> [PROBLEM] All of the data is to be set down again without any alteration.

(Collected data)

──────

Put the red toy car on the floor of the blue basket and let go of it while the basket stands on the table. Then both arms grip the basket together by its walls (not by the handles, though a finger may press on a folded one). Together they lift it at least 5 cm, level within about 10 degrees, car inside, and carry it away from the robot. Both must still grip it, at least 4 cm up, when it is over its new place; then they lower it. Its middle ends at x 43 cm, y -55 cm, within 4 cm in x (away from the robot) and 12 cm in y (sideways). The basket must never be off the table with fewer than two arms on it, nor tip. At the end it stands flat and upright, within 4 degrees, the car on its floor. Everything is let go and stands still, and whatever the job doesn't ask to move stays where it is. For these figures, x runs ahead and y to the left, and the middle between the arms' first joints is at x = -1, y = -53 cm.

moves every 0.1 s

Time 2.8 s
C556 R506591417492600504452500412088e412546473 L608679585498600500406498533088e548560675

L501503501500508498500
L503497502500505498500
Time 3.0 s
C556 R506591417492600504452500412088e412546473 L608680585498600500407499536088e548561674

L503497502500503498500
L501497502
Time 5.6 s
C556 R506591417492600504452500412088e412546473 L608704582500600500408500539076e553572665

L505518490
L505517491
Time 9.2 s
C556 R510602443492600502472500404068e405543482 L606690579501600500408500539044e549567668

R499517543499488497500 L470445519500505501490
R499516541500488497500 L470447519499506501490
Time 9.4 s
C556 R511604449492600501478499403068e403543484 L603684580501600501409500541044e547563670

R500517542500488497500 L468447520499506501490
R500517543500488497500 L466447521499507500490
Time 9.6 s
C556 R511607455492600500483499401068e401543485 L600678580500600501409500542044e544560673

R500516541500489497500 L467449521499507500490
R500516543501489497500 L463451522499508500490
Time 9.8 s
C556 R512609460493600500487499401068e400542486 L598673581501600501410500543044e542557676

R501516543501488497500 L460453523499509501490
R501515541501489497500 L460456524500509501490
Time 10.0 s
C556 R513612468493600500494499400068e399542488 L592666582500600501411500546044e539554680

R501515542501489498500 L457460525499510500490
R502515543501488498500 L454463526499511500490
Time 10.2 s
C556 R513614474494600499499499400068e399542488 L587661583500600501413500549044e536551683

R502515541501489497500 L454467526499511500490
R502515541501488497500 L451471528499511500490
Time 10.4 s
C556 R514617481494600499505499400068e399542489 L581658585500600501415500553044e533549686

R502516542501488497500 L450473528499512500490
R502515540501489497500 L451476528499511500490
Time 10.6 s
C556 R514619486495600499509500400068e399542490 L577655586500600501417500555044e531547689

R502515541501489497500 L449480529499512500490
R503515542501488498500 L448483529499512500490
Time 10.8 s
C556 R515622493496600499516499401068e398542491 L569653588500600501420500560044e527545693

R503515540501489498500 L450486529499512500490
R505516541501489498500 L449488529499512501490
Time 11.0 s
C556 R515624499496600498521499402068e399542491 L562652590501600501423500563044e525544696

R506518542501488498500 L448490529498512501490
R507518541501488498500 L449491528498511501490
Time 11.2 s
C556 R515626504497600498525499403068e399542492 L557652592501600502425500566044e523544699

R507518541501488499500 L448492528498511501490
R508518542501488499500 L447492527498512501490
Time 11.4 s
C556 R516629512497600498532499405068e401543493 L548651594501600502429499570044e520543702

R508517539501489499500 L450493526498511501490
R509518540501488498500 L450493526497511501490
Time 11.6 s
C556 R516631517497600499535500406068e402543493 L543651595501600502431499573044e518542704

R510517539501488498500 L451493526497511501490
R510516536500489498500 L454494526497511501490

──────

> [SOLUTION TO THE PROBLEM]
Put the red toy car on the floor of the blue basket and let go of it while the basket stands on the table. Then both arms grip the basket together by its walls (not by the handles, though a finger may press on a folded one). Together they lift it at least 5 cm, level within about 10 degrees, car inside, and carry it away from the robot. Both must still grip it, at least 4 cm up, when it is over its new place; then they lower it. Its middle ends at x 43 cm, y -55 cm, within 4 cm in x (away from the robot) and 12 cm in y (sideways). The basket must never be off the table with fewer than two arms on it, nor tip. At the end it stands flat and upright, within 4 degrees, the car on its floor. Everything is let go and stands still, and whatever the job doesn't ask to move stays where it is. For these figures, x runs ahead and y to the left, and the middle between the arms' first joints is at x = -1, y = -53 cm.

moves every 0.1 s

Time 2.8 s
C556 R506591417492600504452500412088e412546473 L608679585498600500406498533088e548560675

L501503501500508498500
L503497502500505498500
Time 3.0 s
C556 R506591417492600504452500412088e412546473 L608680585498600500407499536088e548561674

L503497502500503498500
L501497502
Time 5.6 s
C556 R506591417492600504452500412088e412546473 L608704582500600500408500539076e553572665

L505518490
L505517491
Time 9.2 s
C556 R510602443492600502472500404068e405543482 L606690579501600500408500539044e549567668

R499517543499488497500 L470445519500505501490
R499516541500488497500 L470447519499506501490
Time 9.4 s
C556 R511604449492600501478499403068e403543484 L603684580501600501409500541044e547563670

R500517542500488497500 L468447520499506501490
R500517543500488497500 L466447521499507500490
Time 9.6 s
C556 R511607455492600500483499401068e401543485 L600678580500600501409500542044e544560673

R500516541500489497500 L467449521499507500490
R500516543501489497500 L463451522499508500490
Time 9.8 s
C556 R512609460493600500487499401068e400542486 L598673581501600501410500543044e542557676

R501516543501488497500 L460453523499509501490
R501515541501489497500 L460456524500509501490
Time 10.0 s
C556 R513612468493600500494499400068e399542488 L592666582500600501411500546044e539554680

R501515542501489498500 L457460525499510500490
R502515543501488498500 L454463526499511500490
Time 10.2 s
C556 R513614474494600499499499400068e399542488 L587661583500600501413500549044e536551683

R502515541501489497500 L454467526499511500490
R502515541501488497500 L451471528499511500490
Time 10.4 s
C556 R514617481494600499505499400068e399542489 L581658585500600501415500553044e533549686

R502516542501488497500 L450473528499512500490
R502515540501489497500 L451476528499511500490
Time 10.6 s
C556 R514619486495600499509500400068e399542490 L577655586500600501417500555044e531547689

R502515541501489497500 L449480529499512500490
R503515542501488498500 L448483529499512500490
Time 10.8 s
C556 R515622493496600499516499401068e398542491 L569653588500600501420500560044e527545693

R503515540501489498500 L450486529499512500490
R505516541501489498500 L449488529499512501490
Time 11.0 s
C556 R515624499496600498521499402068e399542491 L562652590501600501423500563044e525544696

R506518542501488498500 L448490529498512501490
R507518541501488498500 L449491528498511501490
Time 11.2 s
C556 R515626504497600498525499403068e399542492 L557652592501600502425500566044e523544699

R507518541501488499500 L448492528498511501490
R508518542501488499500 L447492527498512501490
Time 11.4 s
C556 R516629512497600498532499405068e401543493 L548651594501600502429499570044e520543702

R508517539501489499500 L450493526498511501490
R509518540501488498500 L450493526497511501490
Time 11.6 s
C556 R516631517497600499535500406068e402543493 L543651595501600502431499573044e518542704

R510517539501488498500 L451493526497511501490
R510516536500489498500 L454494526497511501490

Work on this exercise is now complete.